MIRAGE Trial (context): This was a prostate cancer trial. The premise was to use an MRI Linac to treat prostate cancer with a slightly smaller margin. Using MRI, the ViewRay platform let you see the target live throughout the treatment delivery and automatically turned the beam on and off depending on the location of the target. Simply stated: the creators of the trial thought the visualization aided in margin reduction.
So they used tracking and MRI technology. But they also reduced the margins of the target in the “experimental arm”. And the trial did show that the patients in the MRI Linac arm had less toxicity.
The authors reported the trial primarily as a technology trial.
The technology was what safely allowed for the margin reduction in their opinion - read their words, listen to their podcasts. But on the contrary, more broadly, it was perceived to be a trial on margins - smaller margins result in less toxicity.
And today, a year later, I think the overwhelming majority of people still view this as a trial on margins. With, I think, the majority agreeing with the statement:
“I can get these same results with smaller margins on my own machine.” - My paraphrasing.

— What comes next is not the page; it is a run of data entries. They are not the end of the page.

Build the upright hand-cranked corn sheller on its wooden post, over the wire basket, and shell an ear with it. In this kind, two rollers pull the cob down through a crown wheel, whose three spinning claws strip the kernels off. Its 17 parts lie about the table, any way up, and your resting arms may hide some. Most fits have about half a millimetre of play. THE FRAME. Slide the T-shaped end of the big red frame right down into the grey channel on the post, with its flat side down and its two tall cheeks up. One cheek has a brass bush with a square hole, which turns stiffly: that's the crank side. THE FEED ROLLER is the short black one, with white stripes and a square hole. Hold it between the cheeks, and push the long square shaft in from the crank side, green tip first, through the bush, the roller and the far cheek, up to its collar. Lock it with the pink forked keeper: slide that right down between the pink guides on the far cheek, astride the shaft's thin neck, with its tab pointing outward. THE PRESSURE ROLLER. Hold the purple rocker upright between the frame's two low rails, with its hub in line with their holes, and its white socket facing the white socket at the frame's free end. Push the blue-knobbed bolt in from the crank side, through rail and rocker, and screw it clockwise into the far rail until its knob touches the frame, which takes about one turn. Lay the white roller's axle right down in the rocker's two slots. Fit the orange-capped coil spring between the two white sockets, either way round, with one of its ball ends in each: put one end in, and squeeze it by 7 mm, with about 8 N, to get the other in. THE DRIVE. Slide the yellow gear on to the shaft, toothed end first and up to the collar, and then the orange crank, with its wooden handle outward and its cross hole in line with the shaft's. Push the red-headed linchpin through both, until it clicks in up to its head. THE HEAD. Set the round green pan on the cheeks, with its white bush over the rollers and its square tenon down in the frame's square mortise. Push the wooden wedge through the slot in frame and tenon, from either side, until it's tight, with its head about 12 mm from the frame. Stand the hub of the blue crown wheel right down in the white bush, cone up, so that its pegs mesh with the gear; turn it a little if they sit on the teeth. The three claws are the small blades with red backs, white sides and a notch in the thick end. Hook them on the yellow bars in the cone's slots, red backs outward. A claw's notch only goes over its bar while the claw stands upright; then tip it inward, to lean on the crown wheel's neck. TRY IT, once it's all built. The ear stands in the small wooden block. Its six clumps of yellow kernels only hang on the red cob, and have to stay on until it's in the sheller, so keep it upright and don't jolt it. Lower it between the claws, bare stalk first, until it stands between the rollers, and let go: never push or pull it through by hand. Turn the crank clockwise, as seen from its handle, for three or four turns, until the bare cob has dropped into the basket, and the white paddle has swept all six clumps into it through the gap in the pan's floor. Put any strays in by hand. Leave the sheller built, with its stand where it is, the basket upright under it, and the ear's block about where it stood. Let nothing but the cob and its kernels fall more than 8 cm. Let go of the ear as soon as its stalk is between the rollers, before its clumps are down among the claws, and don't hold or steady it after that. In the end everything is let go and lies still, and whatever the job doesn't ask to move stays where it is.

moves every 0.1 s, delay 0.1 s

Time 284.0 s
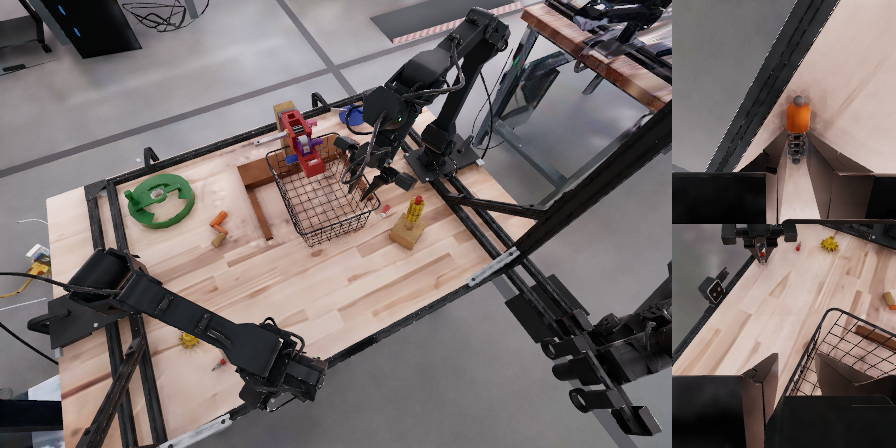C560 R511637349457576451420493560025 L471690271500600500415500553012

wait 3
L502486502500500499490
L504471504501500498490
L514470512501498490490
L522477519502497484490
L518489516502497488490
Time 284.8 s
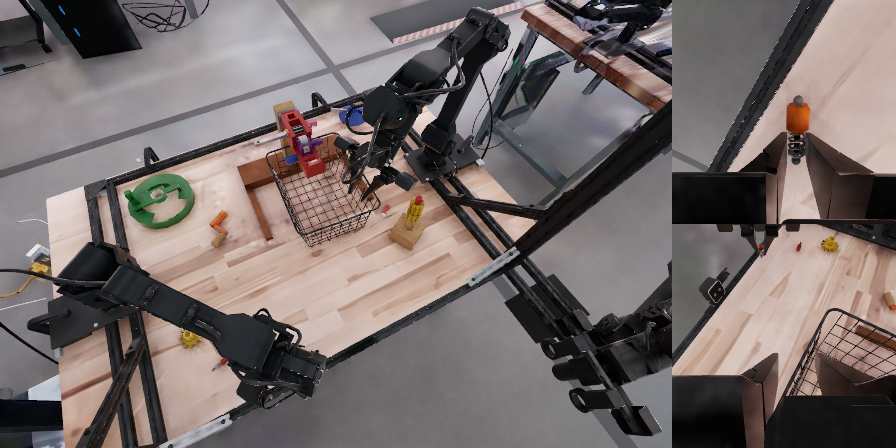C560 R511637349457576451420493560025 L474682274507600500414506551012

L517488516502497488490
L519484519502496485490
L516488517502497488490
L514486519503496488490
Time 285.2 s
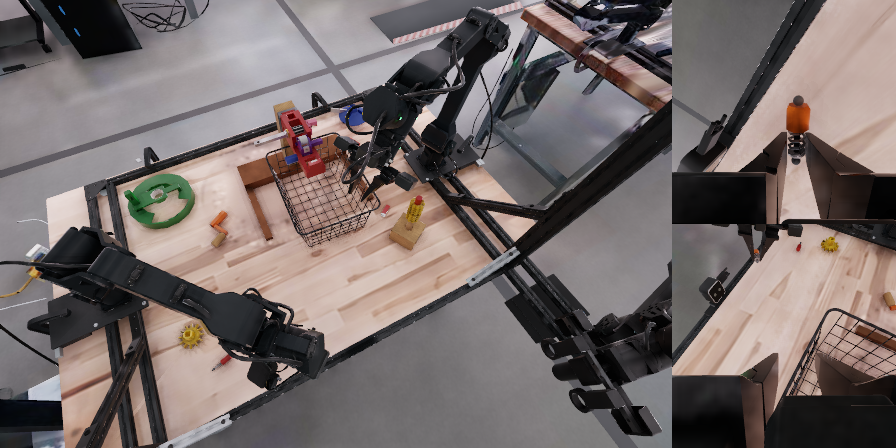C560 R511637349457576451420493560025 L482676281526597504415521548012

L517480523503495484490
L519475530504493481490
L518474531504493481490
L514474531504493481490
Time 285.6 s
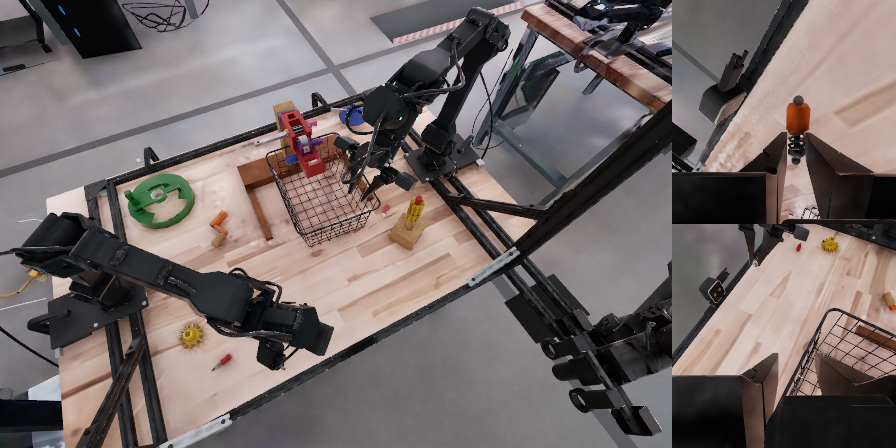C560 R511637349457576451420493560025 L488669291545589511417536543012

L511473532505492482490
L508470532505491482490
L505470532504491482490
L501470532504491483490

Today, we dive in and I’ll try to explain my perspective on why I think peoples views on this narrow trial speak so loudly to the future of our field; defining how we will make the push for “better”. In this particular trial, it is a tracking and MRI linac question, but I believe the larger fundamental issue for our field will be with regards to proton therapy and treatments that require high capital (MRI linac) or are very labor intensive (think adaptive approaches).
The argument for TECHNOLOGY:
A Simplistic Example: Shooting a target at a rifle range:
Scenario 1 is simply pulling the trigger every 5 seconds - yes - trying really hard and doing your absolute best, but end of the day, despite all your efforts to keep the thing “just right”, the gun goes off every 5 seconds.

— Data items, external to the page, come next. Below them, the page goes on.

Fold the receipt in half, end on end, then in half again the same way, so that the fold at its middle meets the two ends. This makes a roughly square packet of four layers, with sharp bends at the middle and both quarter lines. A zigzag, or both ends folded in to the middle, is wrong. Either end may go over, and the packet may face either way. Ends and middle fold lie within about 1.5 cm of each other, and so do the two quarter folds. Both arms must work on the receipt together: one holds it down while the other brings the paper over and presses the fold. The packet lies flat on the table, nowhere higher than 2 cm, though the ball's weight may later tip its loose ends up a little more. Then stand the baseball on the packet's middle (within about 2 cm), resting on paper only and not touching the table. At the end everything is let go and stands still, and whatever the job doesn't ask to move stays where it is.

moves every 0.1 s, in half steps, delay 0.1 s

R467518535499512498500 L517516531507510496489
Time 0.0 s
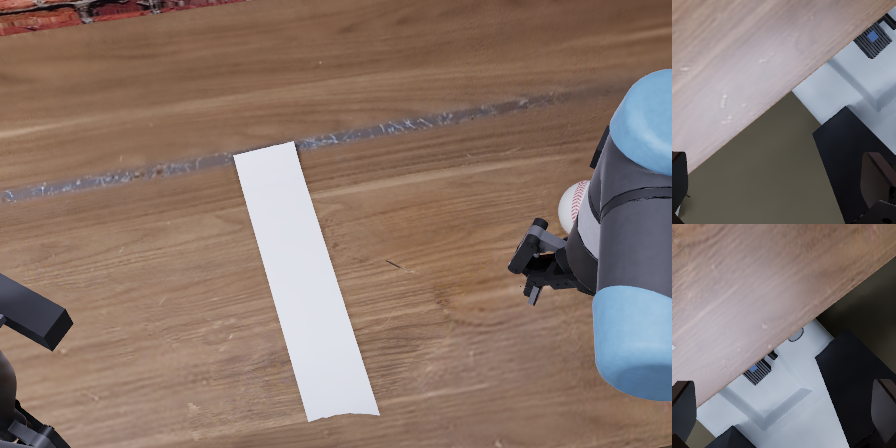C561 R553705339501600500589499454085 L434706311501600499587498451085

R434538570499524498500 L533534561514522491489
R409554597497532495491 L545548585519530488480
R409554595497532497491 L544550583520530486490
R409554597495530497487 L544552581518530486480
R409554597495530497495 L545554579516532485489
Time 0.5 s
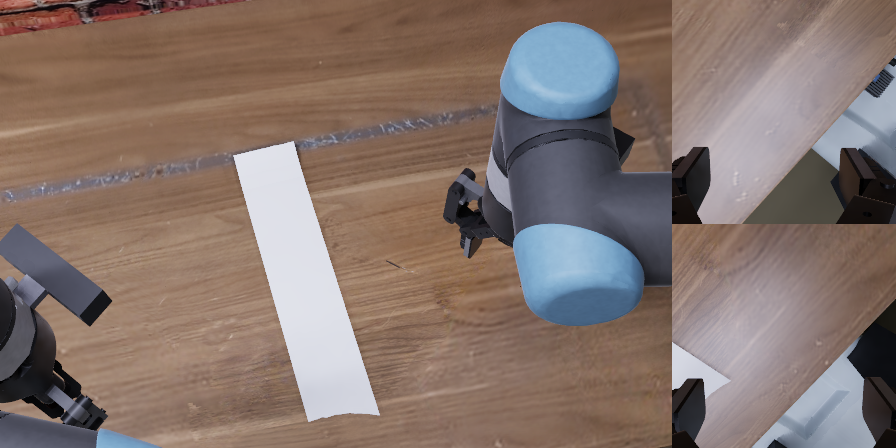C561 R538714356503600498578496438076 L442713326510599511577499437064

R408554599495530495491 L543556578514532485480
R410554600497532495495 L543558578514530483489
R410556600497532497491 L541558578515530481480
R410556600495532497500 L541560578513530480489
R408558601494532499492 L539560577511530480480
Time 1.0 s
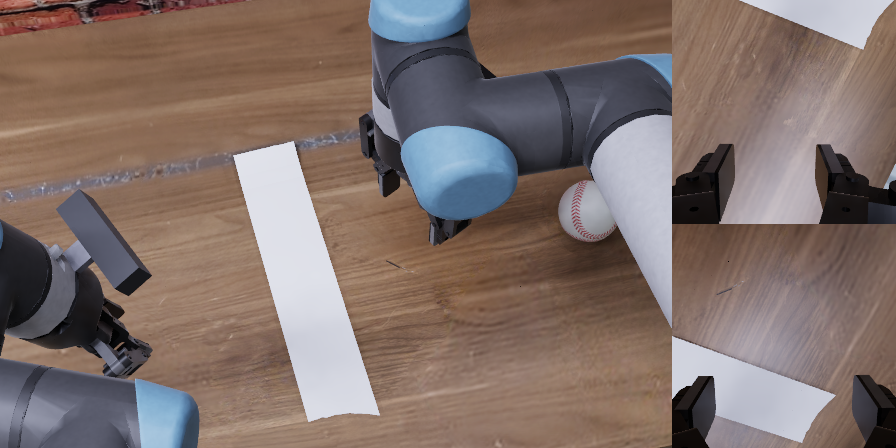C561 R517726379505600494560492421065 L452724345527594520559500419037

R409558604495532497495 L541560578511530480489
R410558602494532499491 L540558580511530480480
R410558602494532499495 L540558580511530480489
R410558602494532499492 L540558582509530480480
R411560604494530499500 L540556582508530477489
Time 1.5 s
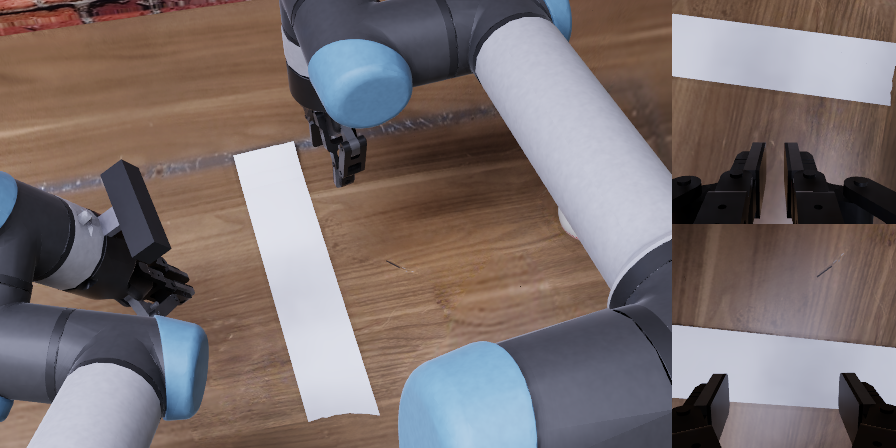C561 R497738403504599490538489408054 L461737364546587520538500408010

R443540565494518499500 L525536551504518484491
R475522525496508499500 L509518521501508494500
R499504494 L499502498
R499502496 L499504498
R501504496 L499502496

Scenario 2 is just like above, except “AI” (because people love that term today), determines when you are on target and the computer fires the bullet determining a “correct” or “best” answer in the 5 second window.
Pretty easy to see that Scenario 2 is better. Not a perfect example, but a starting point.
Example 2: See what you treat
IF you could readily visualize and automatically beam on and beam off for any error level that you could choose - and it didn’t have a dollar cost part to the equation, which cases under beam for your clinic today - would you use it?
I believe it would be nearly every one, everyday, all the time. It might be 5mm in some cases and 2mm in others. Maybe even 1cm for a palliative case to help with “throughput”, but if it was free from a monetary standpoint and essentially automatic, it would be used routinely.
Look at IGRT implementation over the years: first it was used only on select cases, then a few times a week on tough cases. Now everywhere. We’d see the same thing.
And you can apply this exact scenario to adaptive treatments. If you remove logistics and time constraints - you almost certainly would adapt every time something “significant” changed. The main “variable” would be a customized tolerance based on site and risk moving to smaller and smaller tolerances with time.
The Opposing Argument for MARGINS:
It is quite dumb to think that medicine is as simple as my two examples above. Treating cancer is magnitudes more complex. And it lies within the most complex system ever known - the human body.
In the simplistic example above, you can precisely count and determine the exact number of hits and misses. 100% accuracy and 100% linkage between the shot result and target strike.
In our world of cancer treatment, it is FAR more complex. If we have a treatment, that for example would be 90% effective that trends towards 85% effective, we have to measure that 5%. But that 5% is buried within a literal sea of competing events - MIs, car wrecks, 2nd unrelated cancers, not to mention response rates, tumor heterogeneity, differences in hospital approaches etc. etc. And somewhere, there has to be some reasonable conversation on costs - we can’t afford to do everything for everyone - we need to focus on bigger picture items and do things that “truly move” the curve - we can’t constantly fiddle at the edges.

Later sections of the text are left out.